Outline of this seminar:
- common techniques for dealing with missing data
- multiple imputation
- missing mechanism and missing data patterns
- An example using proc mi assuming multivariate normal distribution
- setting up an imputation model
- understanding the output
- checking convergence
- An example using proc mi using the fully conditional specification
- setting up an imputation model
- understanding the output
- checking convergence
- Introduction to direct/full information maximum likelihood (FIML)
- Simple example of parameter estimation with FIML
- An example using FIML
- setting up structural equation model (SEM)
- Implementation of FIML
- Inproving the accuracy of FIML
An alternative method to MI is direct maximum likelihood also know as full information maximum likelihood (FIML). It is an estimation method that uses information from both complete and incomplete observations to obtain unbiased and fully efficient parameter estimates. The goal of FIML is to estimate popualtion parameters that have the highest likelihood of producing a specific sample. The difference between MI and FIML is that the estimation does not need to impute or "fill-in" missing values. It uses all of the available data to obtain paramter estimates with the highest probability of procuding the observed sample. In short, the FIML improves estimates by "borrowing" information from the observed data even if it is incomplete. We can use maximum likelihood estimation to get the variance-covariance matrix for the variables in the model based on all available data points and then use the obtained variance covariance matrix to estimate our regression model. Maximum likelihood method requires large sample size and that the data are missing at random (MAR). For more information using this approach, see Applied Missing Data Analysis by Craig K. Enders, 2011 or….
Full Information Maximum Likelihood/Direct Maximum Likelihood
Full information maximum likelihood or FIML is an estimation method that uses information from both the incomplete and the complete observations.
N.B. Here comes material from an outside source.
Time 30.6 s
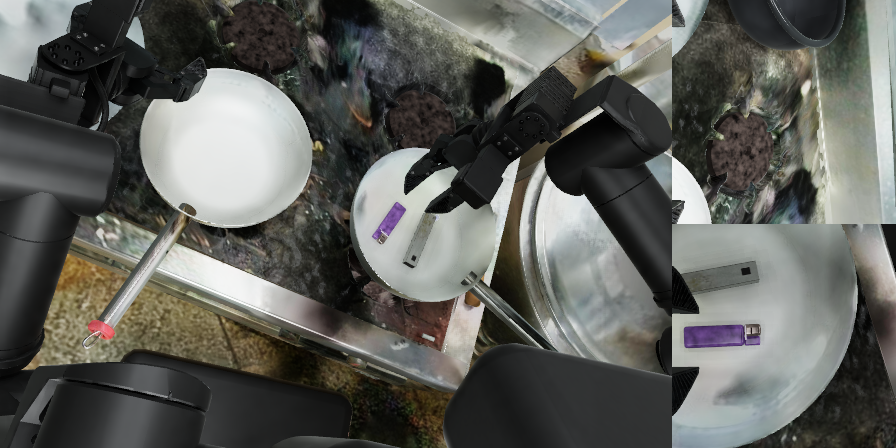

Thus maximizing our statistical power (Enders, 2010). Like MI, FIML produces unbiased parameter estimates under the assumption of MAR. But is still superior to some of the more traditional methods, even under the assumption of MCAR b/c it utlizes all the available information.
How does it work with missing data?
The goal of ML is to identify the population parameter values that have the highest relative probability or likelihood of producing a particular sample of data. This can be applied to missing data as well with some changes to the normal computation of the log-likelihood. In general terms, the two parameters that make the log-likelihood are the mean vector (μ) and the covariance matrix (∑). When there is no missing data, the estimated log-likelihood for each observation will based on a single set of elements for μ and ∑. The difference with missing data is the fact that the log-likelihood for observations with missing information is estimated using the available complete data values, such that the log-likelihood formula will be different for each missing data pattern. Thus, observations with different missing data patterns will use different (e.g. in size and content) subsets of elements for μ and ∑ based on their observed data. The estimated log-likelihoods are then summed to create the overall sample log-likelihood. Thus, the sample likelihood is still a summary measure representing the joint probability of the observed data given a set of parameter values (μ , ∑). This process of estimating the log-likelihood will be repeated iteratively using the EM algorithm, with different sets of potential population parameter estimated until the highest likelihood is reached. Thus no missing values need to be filled-in or imputed (Enders, 2010; Handling Missing data by Allison, 2012 SAS Global Forum) for this method.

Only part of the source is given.